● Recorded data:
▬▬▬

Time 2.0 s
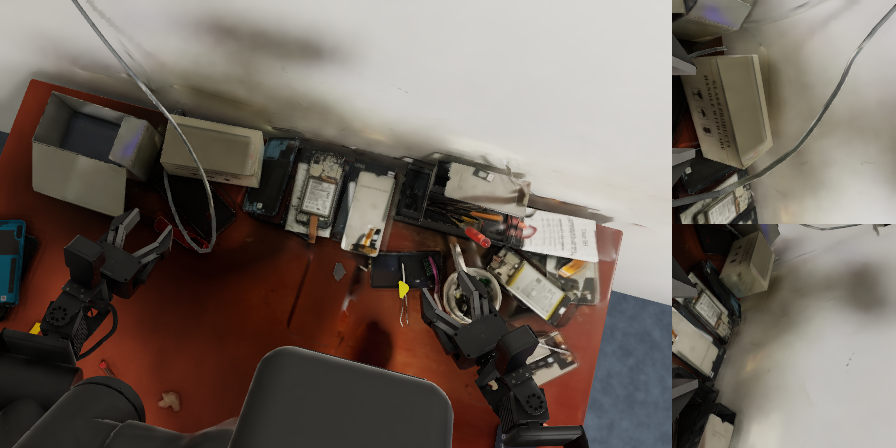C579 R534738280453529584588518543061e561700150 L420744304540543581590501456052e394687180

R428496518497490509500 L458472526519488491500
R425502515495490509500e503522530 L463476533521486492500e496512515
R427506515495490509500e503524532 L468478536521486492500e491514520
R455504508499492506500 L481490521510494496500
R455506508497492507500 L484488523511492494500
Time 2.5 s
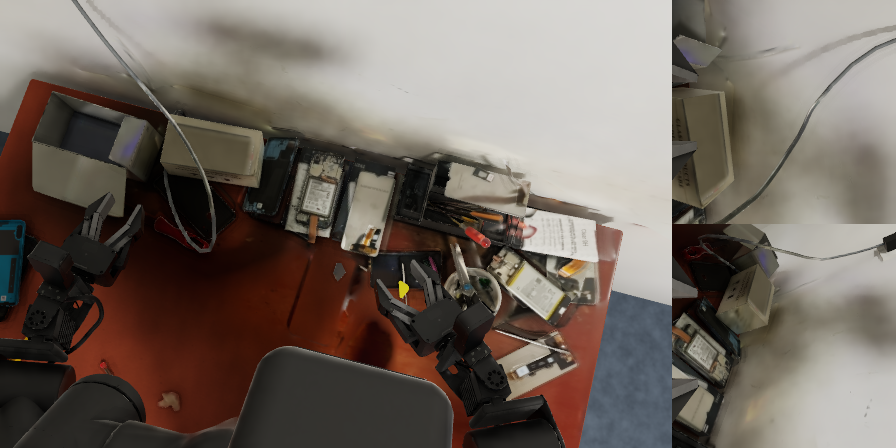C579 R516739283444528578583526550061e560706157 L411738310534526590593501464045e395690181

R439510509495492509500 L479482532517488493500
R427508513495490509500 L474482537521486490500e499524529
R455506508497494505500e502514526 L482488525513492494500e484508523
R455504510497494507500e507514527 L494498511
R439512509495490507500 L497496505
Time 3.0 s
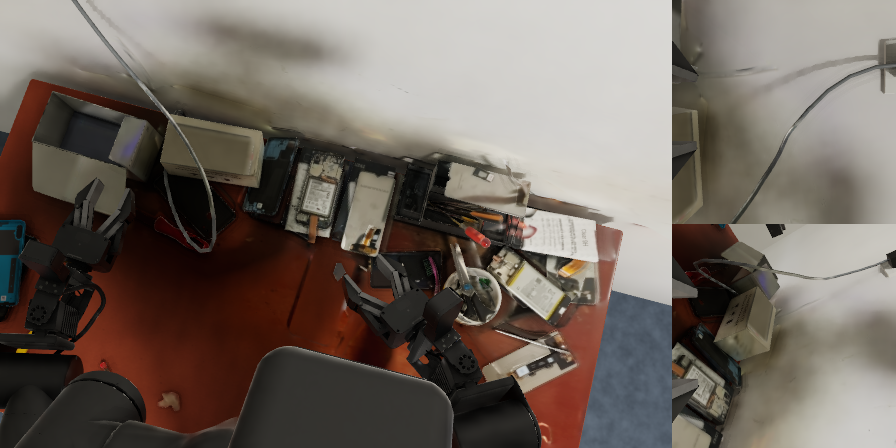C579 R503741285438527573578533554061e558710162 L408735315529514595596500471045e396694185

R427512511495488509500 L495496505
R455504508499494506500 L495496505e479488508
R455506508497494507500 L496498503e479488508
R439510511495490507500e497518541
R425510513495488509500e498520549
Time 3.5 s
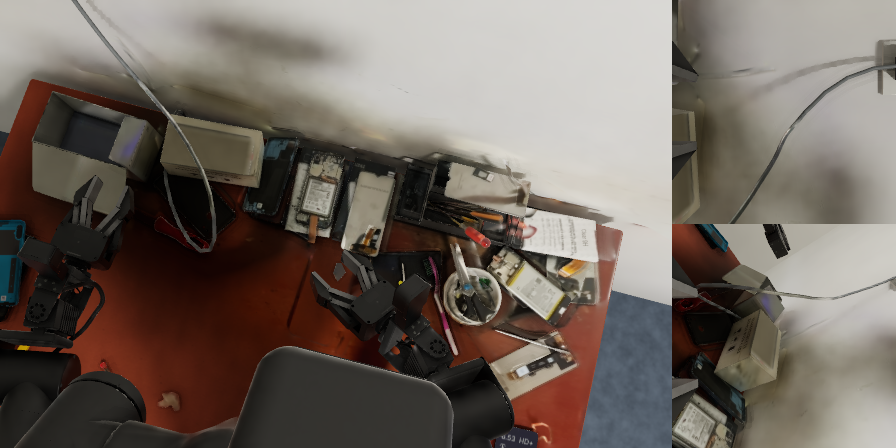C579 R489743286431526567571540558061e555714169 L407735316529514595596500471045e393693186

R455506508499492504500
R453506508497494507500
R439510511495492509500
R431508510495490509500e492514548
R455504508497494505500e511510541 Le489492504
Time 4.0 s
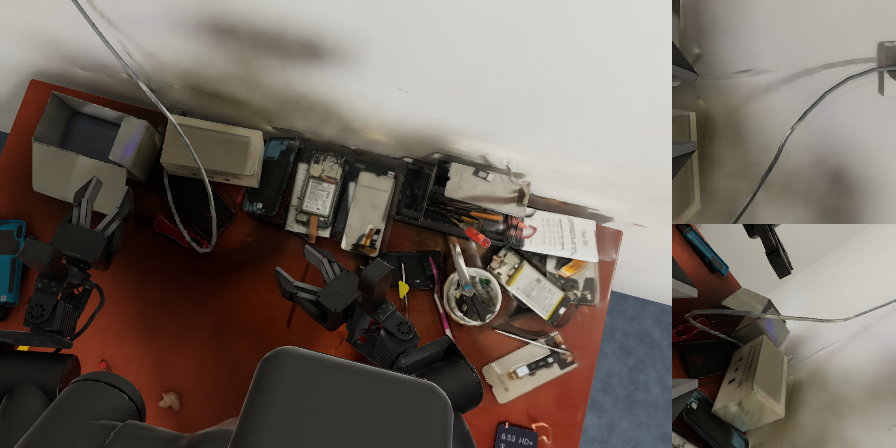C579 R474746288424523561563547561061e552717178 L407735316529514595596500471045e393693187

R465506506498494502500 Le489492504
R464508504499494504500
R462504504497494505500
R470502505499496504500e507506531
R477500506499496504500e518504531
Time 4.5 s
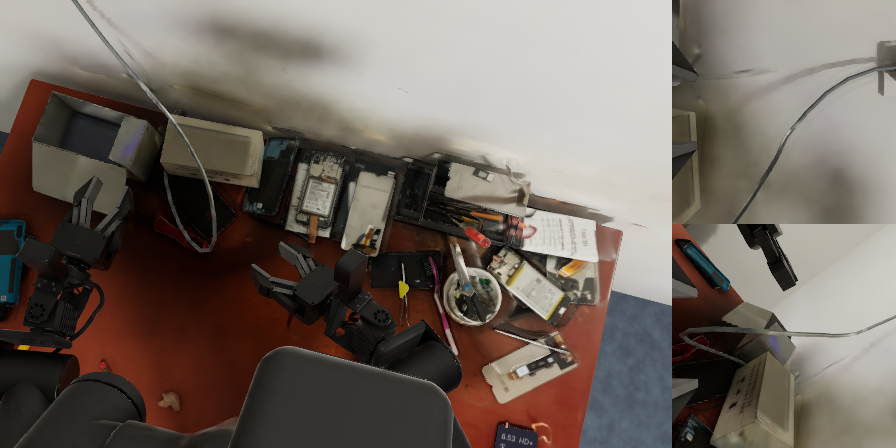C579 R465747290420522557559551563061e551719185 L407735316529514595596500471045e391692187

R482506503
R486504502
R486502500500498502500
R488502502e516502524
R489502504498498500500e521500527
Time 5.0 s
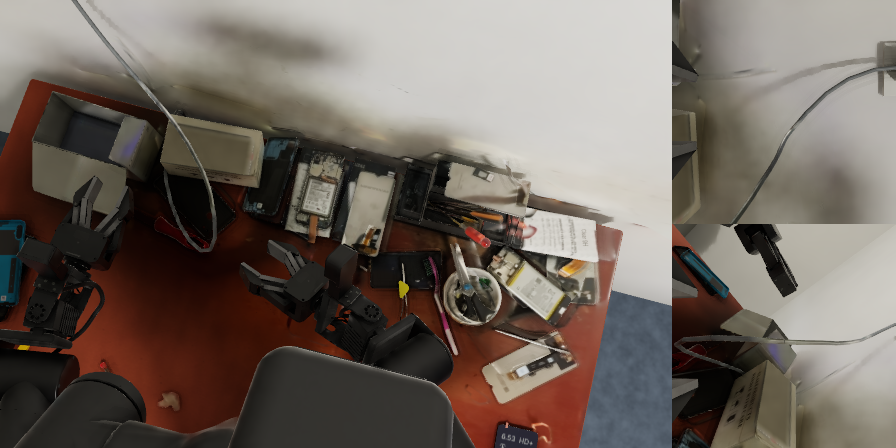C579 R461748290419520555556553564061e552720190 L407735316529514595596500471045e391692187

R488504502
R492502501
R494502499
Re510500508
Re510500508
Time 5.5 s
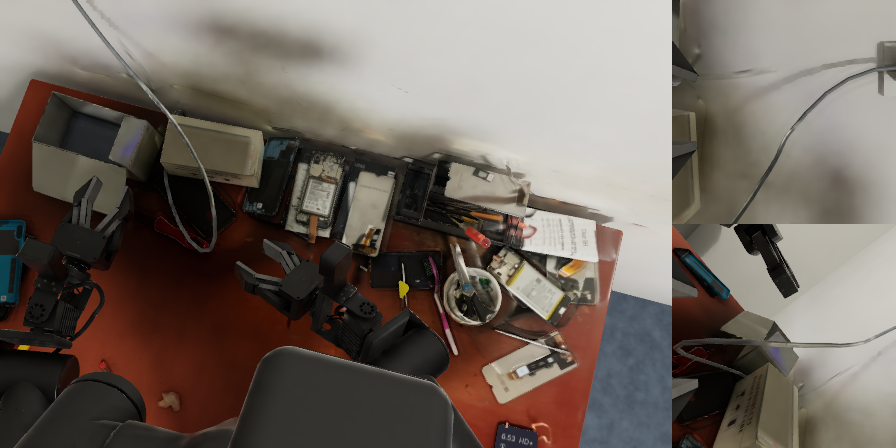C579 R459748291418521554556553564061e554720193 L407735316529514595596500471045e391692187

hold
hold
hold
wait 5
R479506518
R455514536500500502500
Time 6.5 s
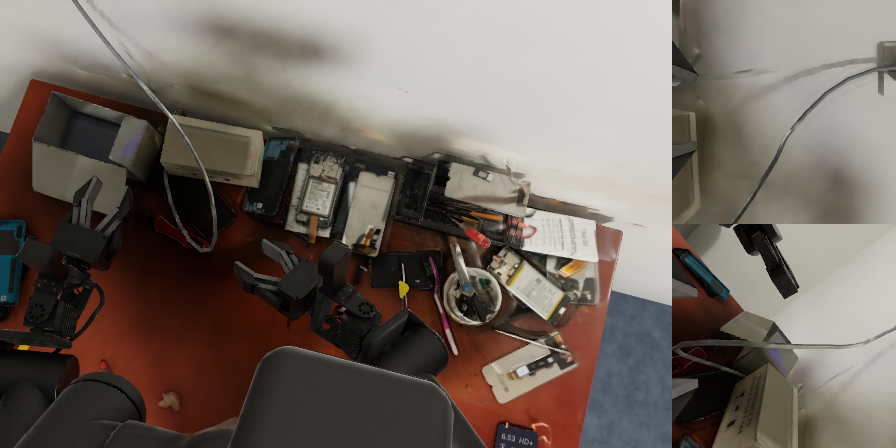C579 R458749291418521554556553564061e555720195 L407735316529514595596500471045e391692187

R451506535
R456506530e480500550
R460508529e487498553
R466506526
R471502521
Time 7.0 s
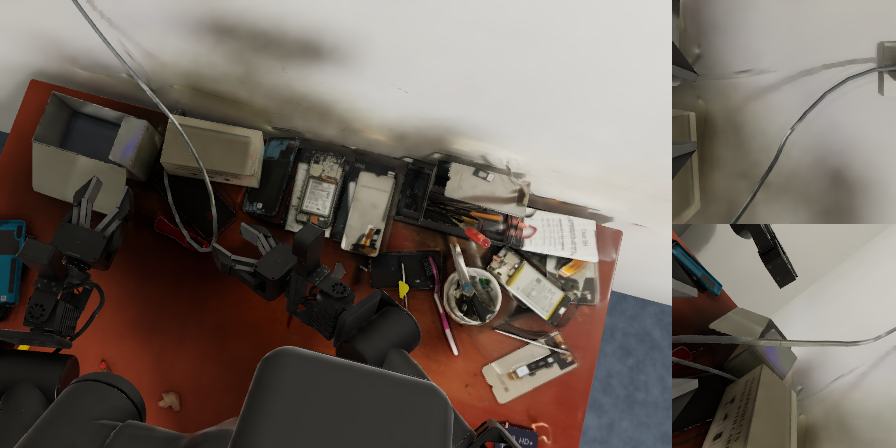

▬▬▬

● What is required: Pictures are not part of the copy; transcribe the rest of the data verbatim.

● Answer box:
Time 2.0 s
C579 R534738280453529584588518543061e561700150 L420744304540543581590501456052e394687180

R428496518497490509500 L458472526519488491500
R425502515495490509500e503522530 L463476533521486492500e496512515
R427506515495490509500e503524532 L468478536521486492500e491514520
R455504508499492506500 L481490521510494496500
R455506508497492507500 L484488523511492494500
Time 2.5 s
C579 R516739283444528578583526550061e560706157 L411738310534526590593501464045e395690181

R439510509495492509500 L479482532517488493500
R427508513495490509500 L474482537521486490500e499524529
R455506508497494505500e502514526 L482488525513492494500e484508523
R455504510497494507500e507514527 L494498511
R439512509495490507500 L497496505
Time 3.0 s
C579 R503741285438527573578533554061e558710162 L408735315529514595596500471045e396694185

R427512511495488509500 L495496505
R455504508499494506500 L495496505e479488508
R455506508497494507500 L496498503e479488508
R439510511495490507500e497518541
R425510513495488509500e498520549
Time 3.5 s
C579 R489743286431526567571540558061e555714169 L407735316529514595596500471045e393693186

R455506508499492504500
R453506508497494507500
R439510511495492509500
R431508510495490509500e492514548
R455504508497494505500e511510541 Le489492504
Time 4.0 s
C579 R474746288424523561563547561061e552717178 L407735316529514595596500471045e393693187

R465506506498494502500 Le489492504
R464508504499494504500
R462504504497494505500
R470502505499496504500e507506531
R477500506499496504500e518504531
Time 4.5 s
C579 R465747290420522557559551563061e551719185 L407735316529514595596500471045e391692187

R482506503
R486504502
R486502500500498502500
R488502502e516502524
R489502504498498500500e521500527
Time 5.0 s
C579 R461748290419520555556553564061e552720190 L407735316529514595596500471045e391692187

R488504502
R492502501
R494502499
Re510500508
Re510500508
Time 5.5 s
C579 R459748291418521554556553564061e554720193 L407735316529514595596500471045e391692187

hold
hold
hold
wait 5
R479506518
R455514536500500502500
Time 6.5 s
C579 R458749291418521554556553564061e555720195 L407735316529514595596500471045e391692187

R451506535
R456506530e480500550
R460508529e487498553
R466506526
R471502521
Time 7.0 s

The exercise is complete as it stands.